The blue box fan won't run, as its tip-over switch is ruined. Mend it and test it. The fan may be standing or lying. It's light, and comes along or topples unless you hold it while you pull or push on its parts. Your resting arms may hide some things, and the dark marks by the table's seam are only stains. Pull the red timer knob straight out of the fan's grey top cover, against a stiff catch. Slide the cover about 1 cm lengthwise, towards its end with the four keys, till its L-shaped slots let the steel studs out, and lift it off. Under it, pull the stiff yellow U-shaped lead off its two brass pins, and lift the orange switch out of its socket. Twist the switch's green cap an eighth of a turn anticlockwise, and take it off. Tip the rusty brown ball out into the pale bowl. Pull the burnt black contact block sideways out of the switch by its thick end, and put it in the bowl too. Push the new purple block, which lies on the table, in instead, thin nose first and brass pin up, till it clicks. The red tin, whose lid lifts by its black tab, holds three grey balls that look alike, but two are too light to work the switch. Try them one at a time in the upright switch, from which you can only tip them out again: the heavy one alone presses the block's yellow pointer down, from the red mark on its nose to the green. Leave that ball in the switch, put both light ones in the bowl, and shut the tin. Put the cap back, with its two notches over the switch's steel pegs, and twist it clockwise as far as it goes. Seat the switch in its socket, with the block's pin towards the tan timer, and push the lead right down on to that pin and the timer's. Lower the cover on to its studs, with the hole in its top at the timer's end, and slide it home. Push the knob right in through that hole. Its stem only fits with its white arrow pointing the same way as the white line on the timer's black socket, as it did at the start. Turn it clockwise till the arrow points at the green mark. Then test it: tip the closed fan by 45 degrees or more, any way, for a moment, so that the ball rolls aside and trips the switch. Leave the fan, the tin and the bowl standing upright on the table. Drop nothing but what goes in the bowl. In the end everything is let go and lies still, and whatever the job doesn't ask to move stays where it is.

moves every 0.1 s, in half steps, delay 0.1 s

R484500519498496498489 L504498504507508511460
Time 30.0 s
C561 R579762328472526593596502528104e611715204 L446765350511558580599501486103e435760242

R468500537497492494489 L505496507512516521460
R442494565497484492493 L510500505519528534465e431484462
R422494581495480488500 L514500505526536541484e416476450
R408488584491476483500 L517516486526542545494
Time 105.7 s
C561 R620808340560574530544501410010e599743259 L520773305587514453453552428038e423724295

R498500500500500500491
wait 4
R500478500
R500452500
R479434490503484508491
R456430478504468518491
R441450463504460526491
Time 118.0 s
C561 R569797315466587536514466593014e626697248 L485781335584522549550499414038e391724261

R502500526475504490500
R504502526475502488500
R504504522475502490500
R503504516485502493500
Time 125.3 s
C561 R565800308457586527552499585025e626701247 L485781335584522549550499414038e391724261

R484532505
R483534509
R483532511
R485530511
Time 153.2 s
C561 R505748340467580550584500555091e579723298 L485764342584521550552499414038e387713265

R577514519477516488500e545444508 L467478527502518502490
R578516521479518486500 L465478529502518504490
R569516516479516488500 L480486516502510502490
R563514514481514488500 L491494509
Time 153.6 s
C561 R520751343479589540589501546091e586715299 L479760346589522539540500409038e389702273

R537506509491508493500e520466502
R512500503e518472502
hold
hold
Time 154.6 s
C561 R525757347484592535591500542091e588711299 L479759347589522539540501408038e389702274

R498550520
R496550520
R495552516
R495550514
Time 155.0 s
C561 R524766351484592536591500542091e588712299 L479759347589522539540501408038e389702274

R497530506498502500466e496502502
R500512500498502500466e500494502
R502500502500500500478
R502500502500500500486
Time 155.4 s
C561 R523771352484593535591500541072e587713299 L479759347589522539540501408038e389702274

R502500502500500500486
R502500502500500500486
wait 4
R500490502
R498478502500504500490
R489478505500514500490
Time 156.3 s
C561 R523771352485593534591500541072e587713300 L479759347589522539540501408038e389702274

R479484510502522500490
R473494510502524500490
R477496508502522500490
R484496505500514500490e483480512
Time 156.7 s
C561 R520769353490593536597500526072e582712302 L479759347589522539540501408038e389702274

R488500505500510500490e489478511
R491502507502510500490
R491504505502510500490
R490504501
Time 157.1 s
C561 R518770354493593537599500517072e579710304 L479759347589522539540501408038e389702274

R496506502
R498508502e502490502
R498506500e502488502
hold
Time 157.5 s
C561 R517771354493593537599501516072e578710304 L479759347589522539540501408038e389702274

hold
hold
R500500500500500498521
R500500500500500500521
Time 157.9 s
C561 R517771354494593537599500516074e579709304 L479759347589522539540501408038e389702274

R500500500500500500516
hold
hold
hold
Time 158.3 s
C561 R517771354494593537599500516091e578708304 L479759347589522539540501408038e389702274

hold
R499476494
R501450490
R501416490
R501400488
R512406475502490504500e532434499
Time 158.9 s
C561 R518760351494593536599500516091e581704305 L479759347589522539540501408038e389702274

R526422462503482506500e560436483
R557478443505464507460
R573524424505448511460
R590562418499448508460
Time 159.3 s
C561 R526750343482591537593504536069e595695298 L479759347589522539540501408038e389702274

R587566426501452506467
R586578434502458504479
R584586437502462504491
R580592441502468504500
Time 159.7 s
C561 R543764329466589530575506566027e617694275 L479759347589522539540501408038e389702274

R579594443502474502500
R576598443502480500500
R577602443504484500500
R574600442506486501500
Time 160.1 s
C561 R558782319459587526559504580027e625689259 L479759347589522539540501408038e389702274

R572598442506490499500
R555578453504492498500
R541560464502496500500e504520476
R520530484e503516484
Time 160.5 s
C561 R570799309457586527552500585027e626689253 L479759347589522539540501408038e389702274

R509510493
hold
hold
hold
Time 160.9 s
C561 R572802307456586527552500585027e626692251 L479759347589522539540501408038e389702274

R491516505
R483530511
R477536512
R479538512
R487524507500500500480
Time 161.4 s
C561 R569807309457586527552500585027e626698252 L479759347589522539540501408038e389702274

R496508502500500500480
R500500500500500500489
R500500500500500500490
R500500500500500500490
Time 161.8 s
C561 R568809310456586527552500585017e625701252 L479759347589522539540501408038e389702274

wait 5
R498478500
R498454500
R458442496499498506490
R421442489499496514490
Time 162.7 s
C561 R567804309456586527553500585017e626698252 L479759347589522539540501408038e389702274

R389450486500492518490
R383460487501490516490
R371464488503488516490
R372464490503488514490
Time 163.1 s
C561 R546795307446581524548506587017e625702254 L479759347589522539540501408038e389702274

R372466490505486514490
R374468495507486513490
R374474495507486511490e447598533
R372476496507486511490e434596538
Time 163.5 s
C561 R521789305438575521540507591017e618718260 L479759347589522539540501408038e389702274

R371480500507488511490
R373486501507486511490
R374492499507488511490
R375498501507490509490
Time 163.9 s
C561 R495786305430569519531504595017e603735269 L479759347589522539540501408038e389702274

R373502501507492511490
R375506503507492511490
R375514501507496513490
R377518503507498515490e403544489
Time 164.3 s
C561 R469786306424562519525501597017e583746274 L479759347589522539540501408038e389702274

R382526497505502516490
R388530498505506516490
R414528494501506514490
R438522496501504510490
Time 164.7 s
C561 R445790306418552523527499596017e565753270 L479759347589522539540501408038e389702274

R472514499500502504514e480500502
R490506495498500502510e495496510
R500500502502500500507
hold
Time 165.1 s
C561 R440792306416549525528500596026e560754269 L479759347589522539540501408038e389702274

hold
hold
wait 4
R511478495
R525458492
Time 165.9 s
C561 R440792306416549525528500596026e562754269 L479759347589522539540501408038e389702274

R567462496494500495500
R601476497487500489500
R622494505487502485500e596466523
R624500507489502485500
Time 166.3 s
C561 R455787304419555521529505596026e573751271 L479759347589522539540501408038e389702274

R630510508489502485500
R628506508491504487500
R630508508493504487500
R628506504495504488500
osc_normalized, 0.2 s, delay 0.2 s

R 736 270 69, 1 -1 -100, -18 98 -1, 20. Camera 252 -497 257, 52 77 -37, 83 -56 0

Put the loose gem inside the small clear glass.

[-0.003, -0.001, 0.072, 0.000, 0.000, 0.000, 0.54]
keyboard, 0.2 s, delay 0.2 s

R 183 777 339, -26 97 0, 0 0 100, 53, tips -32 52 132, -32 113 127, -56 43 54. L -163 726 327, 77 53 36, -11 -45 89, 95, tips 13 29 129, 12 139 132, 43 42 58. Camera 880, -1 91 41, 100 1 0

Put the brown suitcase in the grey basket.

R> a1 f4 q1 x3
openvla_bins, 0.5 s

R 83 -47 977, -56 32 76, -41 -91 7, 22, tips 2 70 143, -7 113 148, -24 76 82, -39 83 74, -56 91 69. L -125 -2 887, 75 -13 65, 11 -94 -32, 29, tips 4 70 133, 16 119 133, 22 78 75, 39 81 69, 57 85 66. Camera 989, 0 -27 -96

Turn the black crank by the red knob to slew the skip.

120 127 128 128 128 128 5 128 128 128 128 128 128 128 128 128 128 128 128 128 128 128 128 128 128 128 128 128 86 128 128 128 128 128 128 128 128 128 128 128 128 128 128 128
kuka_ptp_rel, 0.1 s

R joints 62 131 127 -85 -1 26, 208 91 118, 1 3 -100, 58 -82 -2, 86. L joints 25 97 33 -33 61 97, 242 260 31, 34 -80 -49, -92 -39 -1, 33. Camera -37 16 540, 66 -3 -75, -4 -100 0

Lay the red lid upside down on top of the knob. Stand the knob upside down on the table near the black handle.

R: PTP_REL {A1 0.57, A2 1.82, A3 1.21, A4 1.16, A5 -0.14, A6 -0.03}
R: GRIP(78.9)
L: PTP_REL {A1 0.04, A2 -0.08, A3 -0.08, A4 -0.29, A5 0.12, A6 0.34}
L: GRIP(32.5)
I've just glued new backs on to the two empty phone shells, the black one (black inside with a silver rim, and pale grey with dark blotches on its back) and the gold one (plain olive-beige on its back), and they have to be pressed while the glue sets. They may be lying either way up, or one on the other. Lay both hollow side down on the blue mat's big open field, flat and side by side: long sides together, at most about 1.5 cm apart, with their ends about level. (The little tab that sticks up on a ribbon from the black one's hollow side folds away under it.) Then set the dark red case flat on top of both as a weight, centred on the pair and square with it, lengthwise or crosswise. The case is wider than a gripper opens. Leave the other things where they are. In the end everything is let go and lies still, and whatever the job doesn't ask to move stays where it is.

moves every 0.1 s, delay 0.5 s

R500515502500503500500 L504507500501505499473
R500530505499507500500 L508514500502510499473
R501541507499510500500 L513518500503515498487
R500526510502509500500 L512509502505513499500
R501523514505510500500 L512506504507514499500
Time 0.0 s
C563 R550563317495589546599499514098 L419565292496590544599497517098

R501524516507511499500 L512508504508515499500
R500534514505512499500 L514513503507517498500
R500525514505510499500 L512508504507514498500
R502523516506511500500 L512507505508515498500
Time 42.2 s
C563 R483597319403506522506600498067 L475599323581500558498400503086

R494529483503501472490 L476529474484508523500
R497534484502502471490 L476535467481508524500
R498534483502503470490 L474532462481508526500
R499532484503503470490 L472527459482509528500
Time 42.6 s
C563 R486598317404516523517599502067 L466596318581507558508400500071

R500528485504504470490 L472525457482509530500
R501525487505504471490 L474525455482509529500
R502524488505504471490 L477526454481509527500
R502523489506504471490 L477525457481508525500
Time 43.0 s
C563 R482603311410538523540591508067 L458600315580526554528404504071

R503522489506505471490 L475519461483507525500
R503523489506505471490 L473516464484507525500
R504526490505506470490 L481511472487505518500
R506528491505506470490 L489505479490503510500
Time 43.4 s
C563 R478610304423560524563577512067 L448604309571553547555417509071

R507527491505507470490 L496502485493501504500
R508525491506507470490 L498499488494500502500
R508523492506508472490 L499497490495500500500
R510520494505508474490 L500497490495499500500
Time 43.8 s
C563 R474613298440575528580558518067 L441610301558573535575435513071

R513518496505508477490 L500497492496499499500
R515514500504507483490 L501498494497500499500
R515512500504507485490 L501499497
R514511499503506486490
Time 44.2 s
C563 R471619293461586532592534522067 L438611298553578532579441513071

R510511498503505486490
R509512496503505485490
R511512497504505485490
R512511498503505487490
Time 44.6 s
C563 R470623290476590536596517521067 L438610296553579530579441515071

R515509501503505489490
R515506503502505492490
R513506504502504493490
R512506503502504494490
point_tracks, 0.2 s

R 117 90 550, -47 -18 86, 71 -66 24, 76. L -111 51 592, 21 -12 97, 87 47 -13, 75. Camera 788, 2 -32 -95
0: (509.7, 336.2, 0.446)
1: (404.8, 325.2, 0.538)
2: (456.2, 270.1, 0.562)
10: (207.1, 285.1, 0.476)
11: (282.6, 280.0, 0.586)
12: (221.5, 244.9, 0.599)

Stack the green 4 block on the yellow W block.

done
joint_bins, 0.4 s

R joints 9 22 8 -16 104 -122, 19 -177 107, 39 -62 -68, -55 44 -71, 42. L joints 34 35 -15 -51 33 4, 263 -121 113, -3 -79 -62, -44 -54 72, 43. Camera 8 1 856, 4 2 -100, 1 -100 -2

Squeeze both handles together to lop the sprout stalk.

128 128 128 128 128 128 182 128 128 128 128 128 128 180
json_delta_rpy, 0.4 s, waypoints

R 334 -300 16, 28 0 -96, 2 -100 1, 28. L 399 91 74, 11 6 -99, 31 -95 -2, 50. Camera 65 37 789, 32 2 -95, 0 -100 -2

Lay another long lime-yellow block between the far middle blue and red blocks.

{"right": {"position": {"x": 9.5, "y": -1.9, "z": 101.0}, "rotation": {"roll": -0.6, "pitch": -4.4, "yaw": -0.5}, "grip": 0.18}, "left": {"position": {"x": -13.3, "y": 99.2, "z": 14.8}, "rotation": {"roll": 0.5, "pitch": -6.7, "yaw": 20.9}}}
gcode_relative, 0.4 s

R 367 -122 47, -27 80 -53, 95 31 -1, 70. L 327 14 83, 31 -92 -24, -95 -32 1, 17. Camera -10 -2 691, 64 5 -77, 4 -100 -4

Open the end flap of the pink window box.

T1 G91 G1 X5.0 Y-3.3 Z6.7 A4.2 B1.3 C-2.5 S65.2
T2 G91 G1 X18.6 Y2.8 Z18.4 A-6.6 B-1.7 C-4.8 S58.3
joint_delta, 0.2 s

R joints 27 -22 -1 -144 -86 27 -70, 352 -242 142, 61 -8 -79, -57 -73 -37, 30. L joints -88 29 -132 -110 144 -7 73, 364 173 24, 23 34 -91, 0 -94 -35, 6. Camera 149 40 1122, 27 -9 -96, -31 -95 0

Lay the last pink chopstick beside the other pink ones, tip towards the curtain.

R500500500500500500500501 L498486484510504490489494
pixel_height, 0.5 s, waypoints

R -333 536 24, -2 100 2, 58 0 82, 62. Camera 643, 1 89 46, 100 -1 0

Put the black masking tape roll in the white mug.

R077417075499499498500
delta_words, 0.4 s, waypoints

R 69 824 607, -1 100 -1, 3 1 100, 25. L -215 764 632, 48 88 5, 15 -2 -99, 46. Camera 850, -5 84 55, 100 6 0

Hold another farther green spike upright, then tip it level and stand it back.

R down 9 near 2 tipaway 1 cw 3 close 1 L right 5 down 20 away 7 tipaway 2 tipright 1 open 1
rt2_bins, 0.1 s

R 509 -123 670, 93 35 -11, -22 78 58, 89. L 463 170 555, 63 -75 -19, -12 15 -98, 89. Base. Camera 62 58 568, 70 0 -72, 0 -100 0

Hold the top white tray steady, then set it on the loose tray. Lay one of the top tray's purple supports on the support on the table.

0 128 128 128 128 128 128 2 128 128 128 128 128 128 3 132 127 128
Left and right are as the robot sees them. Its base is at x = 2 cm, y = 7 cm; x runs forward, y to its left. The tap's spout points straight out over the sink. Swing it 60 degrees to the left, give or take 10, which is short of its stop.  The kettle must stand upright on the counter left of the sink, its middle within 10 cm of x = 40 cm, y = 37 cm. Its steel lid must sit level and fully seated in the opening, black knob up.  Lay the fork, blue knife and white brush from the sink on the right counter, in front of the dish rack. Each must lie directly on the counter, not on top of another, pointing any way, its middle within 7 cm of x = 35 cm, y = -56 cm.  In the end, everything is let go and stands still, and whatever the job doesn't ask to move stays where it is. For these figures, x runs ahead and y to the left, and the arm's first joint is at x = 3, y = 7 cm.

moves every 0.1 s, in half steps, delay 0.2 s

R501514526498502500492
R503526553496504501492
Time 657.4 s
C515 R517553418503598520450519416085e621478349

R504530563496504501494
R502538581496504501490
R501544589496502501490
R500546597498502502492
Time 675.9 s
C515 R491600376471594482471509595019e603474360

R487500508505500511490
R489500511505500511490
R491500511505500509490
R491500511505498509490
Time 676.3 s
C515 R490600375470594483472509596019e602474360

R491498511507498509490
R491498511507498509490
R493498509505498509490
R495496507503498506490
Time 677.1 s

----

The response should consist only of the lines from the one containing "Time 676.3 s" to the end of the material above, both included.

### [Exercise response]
Time 676.3 s
C515 R490600375470594483472509596019e602474360

R491498511507498509490
R491498511507498509490
R493498509505498509490
R495496507503498506490
Time 677.1 s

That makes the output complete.